Dernier film muet de Buster Keaton, c’est un film partiellement sonore (applaudissements, rires…). C’est aussi le troisième long métrage qui se passe sur un bateau.
Elmer (Gantry, bien entendu, le roman de Sinclair Lewis étant paru en 1927) réalise le rêve de sa vie : il épouse la comédienne Trilby Drew (Dorothy Sebastian), dont il suit la carrière et ne rate aucune de ses représentations.
Sauf que.
Sauf qu’elle ne l’aime pas. Sauf qu’elle aime un autre comédien qui a une aventure avec une autre femme, une blonde. Sauf que ce comédien doit se fiancer avec elle (la blonde). Alors, par dépit, elle épouse Elmer (d’où le titre original), qui n’en revient pas.
Mais Elmer déchante vite. Les seuls moments d’intimité qu’il a avec elle arrivent quand elle est inconsciente.
Alors elle s’en va, en attendant qu’il la quitte réellement et puisse divorcer.
Mais si la rupture est inévitable, les retrouvailles le sont tout autant. Et Elmer la retrouvera… Sur un bateau.
Mais ce n’est pas The Navigator.

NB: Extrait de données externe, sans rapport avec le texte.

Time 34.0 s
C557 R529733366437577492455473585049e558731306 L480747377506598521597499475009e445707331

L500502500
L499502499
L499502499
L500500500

Ici, l’amour n’est pas (encore) réciproque.
On retrouve ici le même ton doux-amer qui prévalait pour The Cameraman. Là encore, le personnage de Buster Keaton est malmené par la vie : il aime une femme qui ne l’aime pas ; il est un (très) piètre acteur ; il se retrouve involontairement embarqué dans une histoire de trafiquants. Et si la fin est heureuse, c’est – encore une fois – au tout dernier moment. Il est peu probable qu’un « repasseur de pantalons » devienne l’époux d’une star du théâtre.
Mais c’est du cinéma, c’est Keaton, alors tout est possible.

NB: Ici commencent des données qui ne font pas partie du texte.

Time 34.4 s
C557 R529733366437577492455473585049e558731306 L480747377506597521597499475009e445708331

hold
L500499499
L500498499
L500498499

Pourtant, Keaton aurait aimé faire de ce film son premier parlant. La MGM a pour sa part préféré une version partiellement sonorisée, timorée à l’idée de perdre un de ses acteurs phares si le test du parlant était défavorable. Cette bande sonore n’apportant pas grand-chose : la demi-mesure n’étant jamais une bonne solution. Et puis les rires du restaurant ont une certaine tendance à me lasser.
Mais nous retrouvons Buster Keaton plus bondissant que dans The Cameraman : il se déchaîne sur le bateau, rappelant ses précédents films marins.
Parlons du titre français.
Pour une fois, il n’est pas si mal choisi que ça… Pas de « Malec », ni de « Frigo », c’est déjà ça. Mais surtout, le terme de figurant fait appel à deux réalités :
- la figuration qu’effectue Elmer dans la pièce de Trilby Drew. Après une séance de maquillage d’anthologie, nous assistons à une figuration un peu trop présente – malheureusement accompagnée des rires du public – où, là encore, les tentatives d’Elmer sont vouées à l’échec. Il remplace l’acteur pour pouvoir embrasser la star, mais au moment d’y parvenir, tout s’écroule…
- le statut d’Elmer dans ce mariage « par dépit » où il n’a que le rôle de mari, mais pas la fonction.
On pourrait même trouver une troisième réalité, prémonitoire celle-là : Keaton va peu à peu perdre son statut de star, jusqu’à ne plus faire que quelques apparitions – notables, tout de même.
Mais ça reste du Keaton, alors on savoure – une dernière fois – cette aventure muette en regrettant un peu, tout de même, l’avènement du parlant.